In the transition from the impulse-train modulated signal -> discrete-time
sequence, may I comment on what we know as the impulse:
if { δ(Ω) or δ(ω/ T) : Area of the dirac-delta impulse
function }, then
{ δ(ω) : the sample value or the height of the impulse sequence,
and not the area }
Then w.r.t the equation in the subject (as the title) of this email, how can we
equate δ(ω/ T) with δ(ω)! I mean, the author states that
scaling the independent variable, also scales its AREA. Here I presume that both
Ω and ω are independent variables.
First of all δ(ω) is not an area. So scaling it by T and then
assigning to δ(ω/ T) which is actually an area doesn't make any
sense to me. Notably, the author says δ(ω/ T) = T.δ(ω)

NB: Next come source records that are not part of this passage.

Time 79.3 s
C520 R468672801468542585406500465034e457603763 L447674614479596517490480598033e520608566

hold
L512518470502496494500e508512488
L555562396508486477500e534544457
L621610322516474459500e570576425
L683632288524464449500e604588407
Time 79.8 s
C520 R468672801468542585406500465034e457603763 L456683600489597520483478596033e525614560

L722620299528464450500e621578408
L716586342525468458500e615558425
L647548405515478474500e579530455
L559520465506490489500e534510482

Only a dirac-delta impulse FUNCTION is ascribed an area. A unit sample impulse
sequence is not a function, but just a floating value in height, because:
when we scale Ω by T, i.e. ω/ T * T, we're loosing information
about time in toto, i.e. when we reach the abscissa scaled in terms of
ω, we only know the value of the sample in frequency domain, not its
position in time, i.e. we've lost even its spacing because space-time being
a continuum.
I dunno. Maybe using the sample value δ(ω) and the value of ω,
we can calculate x[n] in the time domain,
(where ω = ωo +/- nωs; ωo = ΩoT = 2πFoT, Fo
being the fundamental frequency of the signal x(t); ωs = ΩsT =
2πFsT = 2π).
And by the way, I'm thinking that { δ(ω) : frequency domain ::
δ(n) : time domain }. Moreover, as we poked Ω, can ω be even
termed 'frequency'! I mean, if we call ω discrete-time
frequency, then what should I call -- some variable = 1/n in dealing with
ω, just as we know Fs = 1/T in dealing with Ω. Just that we've
dropped information about T before we're left purely with n. I mean, does
it imply that sampling implies dropping time info in moving from nT -> n or
ω/ T -> ω, having nothing to do with impulse-time modulation.

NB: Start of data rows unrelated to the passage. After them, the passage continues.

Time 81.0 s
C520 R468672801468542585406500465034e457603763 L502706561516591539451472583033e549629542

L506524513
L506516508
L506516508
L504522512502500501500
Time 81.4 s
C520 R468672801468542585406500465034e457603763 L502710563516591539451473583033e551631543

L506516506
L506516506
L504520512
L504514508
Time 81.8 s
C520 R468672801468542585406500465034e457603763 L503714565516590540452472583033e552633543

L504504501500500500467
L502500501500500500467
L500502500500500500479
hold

Drawing attention to pg. 174, the author seems to state that δ(ω/ T)
= π and δ(ω) = π/ T (from the equation δ(ω/ T) =
T.δ(ω)), which doesn't make sense to me at all, because the the
graphs on the page clearly show that δ(ω) = π and
δ(ω/ T) = δ(Ω) = π/ T. I mean:
ref. pg. 173 says x(t) = cos(4000πT), so in the frequency domain we have
X(jΩ) = πδ(Ω - 4000π) + πδ(Ω + 4000π).
So that's what I was referring to when I wrote δ(ω) = π
above.
And by the way, I forgot: "The area of an impulse is either '0' or
'1'; I mean the dirac-delta impulse function δ(t). Just alike,
the same applies even to the unit sample impulse δ(n), i.e. it is either
'0' or '1'. Then what about { δ(Ω) : δ(t)
:: δ(ω) : δ(n) }. Do the same properties also apply to
δ(Ω) and δ(ω)??"
If yes, then why not keep the area of the impulse seperate from
'π', in X(jΩ) = 'π' δ(Ω - 4000π)
+ 'π' δ(Ω + 4000π). To me, the π is like A in the
function x(t) = A cos(Ωot). It has nothing to do with the area of the
impulse. I can understand if π gets multiplied with δ(ω), because
in this case, it is not an area that is getting scaled, but just the value of
the sample, which is '1', being multiplied by π which modifies the
height of the sample. Well, you can go ahead and multiply π with
δ(Ω) too, but don't say that the area is now scaled, because
here its a dirac-delta function involved, whose area is ALWAYS 1. Multiplying it
by π doesn't change its area.
And coming back to the same question, "How can you equate an area with a
sample". I mean, is the author trying to say that multiplying a unit sample
impulse with T mutates it into a dirac-delta impulse?? That is ridiculous. Once
you've lost information about T in moving from nT -> n, you can never go
back. You just know the value of the samples, but you don't know the rate
at which they arrive. Which is like saying, "I know that the second sample
proceeds the first, but I don't know at what interval."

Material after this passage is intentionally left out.